Waves of new reactors get deals

Radical designs seek investors

Several developers of new reactor designs reported progress this week during the semi-annual meeting of the American Nuclear Society (ANS). The investor looking for something completely different that might make a difference to the nuclear energy industry has three new ideas to choose from this week.

Traveling Wave

At the head of the parade of press releases comes TerraPower, a brainchild of Microsoft billionaire Bill Gates and Nathan Myhrvold, the former head of Microsoft’s R&D unit. TerraPower is a spinoff from Intellectual Ventures, which is headed by Myhrvold and funded in part by the Gates Foundation. The Traveling Wave reactor project got $35 million in start-up money from two high profile venture capital funds – Charles River Ventures and Vinod Khosla. [Press release]

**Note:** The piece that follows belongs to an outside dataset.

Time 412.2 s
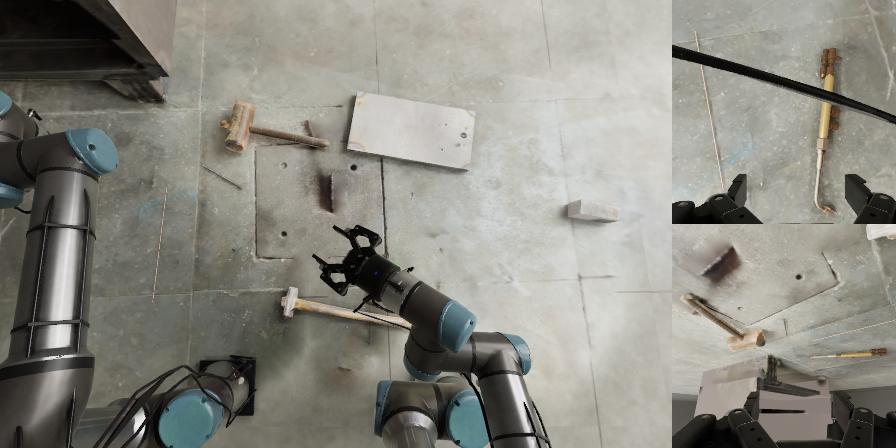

What’s interesting about the investments is that they run counter to the timeline for cash out by VC firms which typically is a maximum of three-to-five years. It could easily take a decade or more for the new reactor design to be ready for commercial applications.

The 500 MW reactor design is larger than some of the other so-called small reactors (SMRs) that have come forward in recent years including the 45 MW NuScale design and Babcock & Wilcox with their 125 MW mPower project. Both are conventional light water reactor designs.

TerraPower’s “traveling wave” design is a sodium cooled reactor that uses U-238 and PU-239 after an initial start with U-235. It is designed to run for 60 years without refueling and also would be less attractive to would-be bomb makers because of its fuel design.

Hyperion teams with AEHI

In an unusual deal New Mexico-based Hyperion Power Generation signed an MOU with Idaho’s Alternative Energy Holdings Inc. (OTC:AEHI). The intent of the agreement is for AEHI to license and market the 25 MW Hyperion fast reactor to Asian markets especially China. [Press release]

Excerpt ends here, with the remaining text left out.